一人は、赤髪のロングヘアで、なんとなく性格がきつそうな女性。
今も、呆れた顔をしている隣の茶髪な男に、口早でなにかを言っているようだ。
そして、その二人の後ろには。水色の髪に、他の二人よりはやや身長が低めな少女が立っている。
おおー! これは異世界で初の、第1侵入者なのでは!
興奮した僕は、彼女達の声を聞いてみようと、声も聞けるように設定してみる。
「きゃー! 見てみてこれ! これってあのダンジョンじゃない!?」
「うるさ!?」
しかし、赤髪の女性の声が予想以上に煩かったので、僕はつい声を出してしまった。
「――誰っ!」
うわー……。
僕は頭を抱える。このパネルは万能で、相手に声が届かないようにも出きる。だけど、僕は興奮していて、その設定を忘れていたのだ。つまり。
「ソル、警戒」
「あぁ、わかってる」
彼女達は、突如聞こえた謎の声に対して、真剣に辺りを警戒し始める。
そこで僕は考えた。もしこのまま黙っていたら、彼女達は謎の声に危険か違和感を感じて、帰ってしまうかもしれない。
それはすごーく、困る。
そう思い、僕は彼女達とコンタクトをとってみることにした。
「あーあー、聞こえていますか? 聞こえていたならぜひ返事をください」
「――っ!?」
「なんだぁ?」
「……(キョロキョロ)」
彼女達は、また聞こえた謎の声に、どう反応していいか分からないようで。互いに背中を預け合いながら、小声で相談をし始める。
……僕には、全部普通に聞こえちゃうんだけどね。
「おいおい、一体どうするんだよ」
「そんなの知らないわよ! 声しか聞こえない相手なんて!」
「……私の魔力感知にも反応はない。でも相手は返事をしてくれと言った。なら返事をして会話すべき」
おお、この少女めっちゃ頭良さそうだ、顔の表情は全く動いてないけど。
「「シルが長文を話せるだと(なんて)!?」」
「むぅ、失礼な」
あー。多分、普段は無口な子なんだろうなー。しかも頭がいいと来たか。……髪色を変えてメガネを掛ければ、まさに某宇宙人な彼女だ。
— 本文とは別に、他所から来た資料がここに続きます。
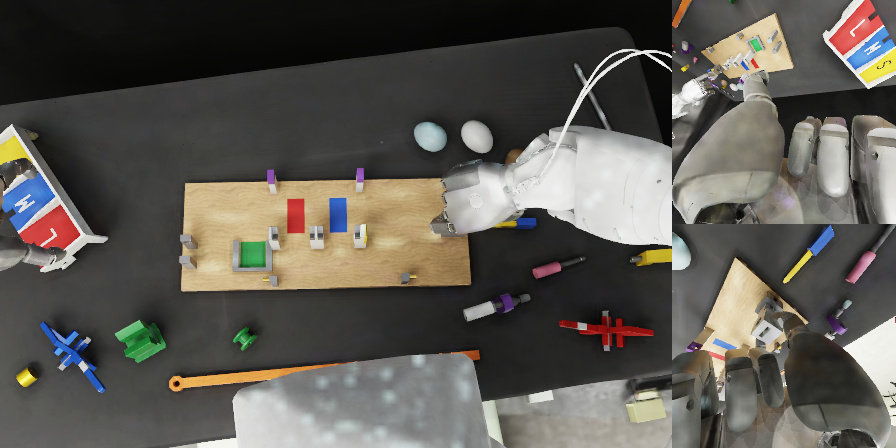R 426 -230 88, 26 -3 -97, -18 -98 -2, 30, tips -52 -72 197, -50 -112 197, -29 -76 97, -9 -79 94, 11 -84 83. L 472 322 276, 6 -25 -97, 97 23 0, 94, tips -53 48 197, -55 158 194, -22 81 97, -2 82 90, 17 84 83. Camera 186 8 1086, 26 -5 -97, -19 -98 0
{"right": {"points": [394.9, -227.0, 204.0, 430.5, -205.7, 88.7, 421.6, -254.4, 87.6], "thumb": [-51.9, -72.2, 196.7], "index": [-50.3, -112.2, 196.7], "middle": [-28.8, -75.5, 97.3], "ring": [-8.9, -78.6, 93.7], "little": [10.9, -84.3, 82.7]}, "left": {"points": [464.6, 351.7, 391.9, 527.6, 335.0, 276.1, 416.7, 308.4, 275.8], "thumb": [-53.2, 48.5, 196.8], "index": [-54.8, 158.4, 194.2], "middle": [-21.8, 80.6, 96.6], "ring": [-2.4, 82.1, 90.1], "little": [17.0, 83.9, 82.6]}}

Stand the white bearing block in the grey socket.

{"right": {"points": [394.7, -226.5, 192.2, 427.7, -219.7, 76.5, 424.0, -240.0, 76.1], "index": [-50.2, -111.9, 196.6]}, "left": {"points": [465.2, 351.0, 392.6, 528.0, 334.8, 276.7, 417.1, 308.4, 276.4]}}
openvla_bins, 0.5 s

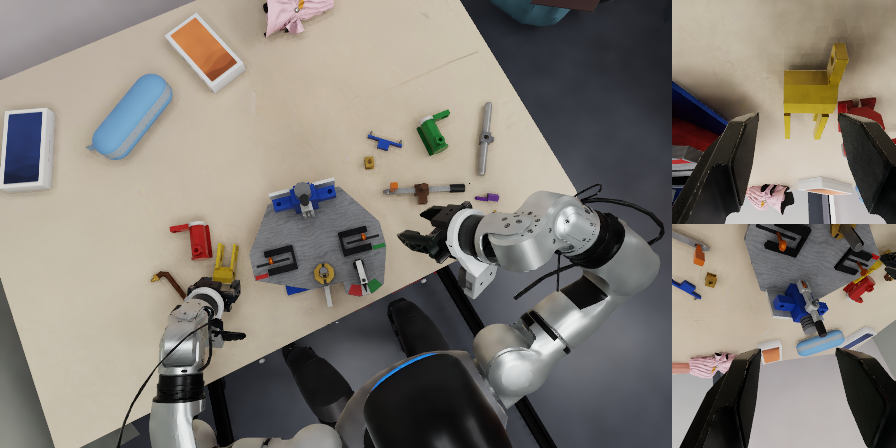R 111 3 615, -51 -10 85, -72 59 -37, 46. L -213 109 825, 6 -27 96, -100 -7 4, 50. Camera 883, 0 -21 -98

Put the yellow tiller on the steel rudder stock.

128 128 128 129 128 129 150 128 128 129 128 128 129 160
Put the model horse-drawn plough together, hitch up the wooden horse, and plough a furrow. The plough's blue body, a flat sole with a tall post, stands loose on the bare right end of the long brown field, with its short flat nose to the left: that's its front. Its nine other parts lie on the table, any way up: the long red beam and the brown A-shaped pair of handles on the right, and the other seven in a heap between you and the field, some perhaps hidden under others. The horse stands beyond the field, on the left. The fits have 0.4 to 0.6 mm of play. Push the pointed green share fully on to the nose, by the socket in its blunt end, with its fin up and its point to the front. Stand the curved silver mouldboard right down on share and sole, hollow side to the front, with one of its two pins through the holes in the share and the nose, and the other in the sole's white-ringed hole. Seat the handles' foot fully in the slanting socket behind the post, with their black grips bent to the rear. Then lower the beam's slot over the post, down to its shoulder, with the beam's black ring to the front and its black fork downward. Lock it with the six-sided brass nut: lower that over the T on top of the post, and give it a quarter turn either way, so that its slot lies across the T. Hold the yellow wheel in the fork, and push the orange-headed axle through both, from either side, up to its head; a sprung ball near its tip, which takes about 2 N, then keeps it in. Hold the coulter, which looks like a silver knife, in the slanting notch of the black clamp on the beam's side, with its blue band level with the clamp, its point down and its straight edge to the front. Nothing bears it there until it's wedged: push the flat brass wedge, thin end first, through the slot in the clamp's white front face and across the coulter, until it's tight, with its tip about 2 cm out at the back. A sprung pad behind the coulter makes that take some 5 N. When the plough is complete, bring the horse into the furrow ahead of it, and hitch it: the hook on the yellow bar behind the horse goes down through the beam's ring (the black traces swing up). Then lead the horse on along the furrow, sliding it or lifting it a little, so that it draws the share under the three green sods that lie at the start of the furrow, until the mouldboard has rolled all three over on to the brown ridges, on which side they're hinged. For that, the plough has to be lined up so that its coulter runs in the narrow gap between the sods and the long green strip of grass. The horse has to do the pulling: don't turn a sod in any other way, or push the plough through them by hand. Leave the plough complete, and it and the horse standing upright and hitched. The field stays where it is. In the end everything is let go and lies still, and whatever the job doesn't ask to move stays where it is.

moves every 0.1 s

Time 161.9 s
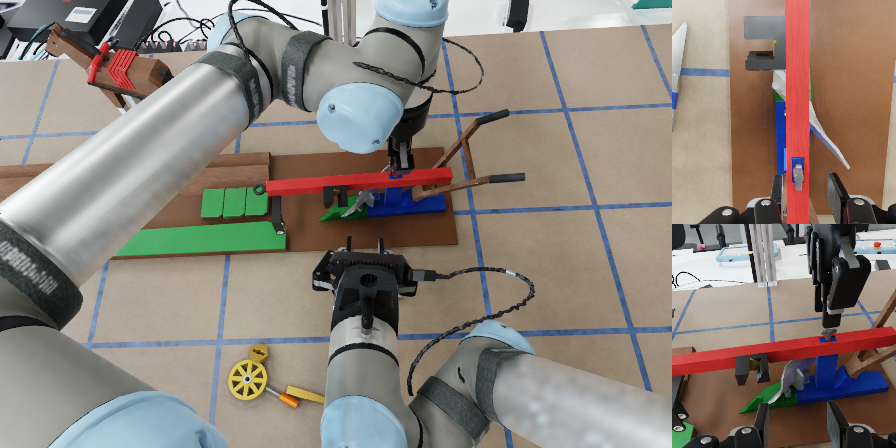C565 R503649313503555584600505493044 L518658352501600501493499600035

「んー、わかった。俺が返事を返すから、二人は周囲の警戒を頼む」
「分かったわ」
「……(コクリ)」
よし、僕も心の準備は出来てる。お願いです、いい人達でありますように……。
「俺は、トゥーリスの町を拠点に活動している。Cランク冒険者パーティー『竜の牙』のリーダー、ソルだ! あんたは一体誰なんだ!」
「……ぷっ」
「あれ? 可笑しいな? 聞こえなかったのか? ならもう一回だ。俺は――」
「プハハハハ、竜の牙? なにそれ? 流石にカッコつけすぎでしょ! 竜の牙って、ハハハハハハハ。ハァハァ、ヤバいお腹痛い!」
うわー、うわー。あんな名前絶対に黒歴史間違いなし! でもファンタジー世界だからOKなのかな! それでも僕は笑っちゃうけどね?
「えっ……」
「あっちゃー、しまったわ。まーたソルの悪い癖が出たわね……」
「ん、やっぱりソルは馬鹿」
「えぇー!?」
ふふ、面白い人たち。これなら大丈夫そうかも。
「ハァハァ、あーお腹痛かった、っと。初めまして。僕の名前は想真っていいます」
「へー、私はアリアよ、よろしくね!」
「私、シルヴィ」
「くそぅ、もう一度言うがソルだ」
彼女達は警戒を自然と解いていた。理由も特に無く、強いて言うなら自分達の勘に従ったのだろう。
「僕は、今日開設させたダンジョンのダンジョンマスターです。あなたたち3人が、僕の最初のお客さんです」
「へ? ダンジョンマスター? なんだそれ?」
「ダンジョンなら聞いたことあるけれど……」
「……知らない」
彼女達は知らないと言うが、知らないのも無理はない。なぜなら、ダンジョンマスターは想真だけなのだから。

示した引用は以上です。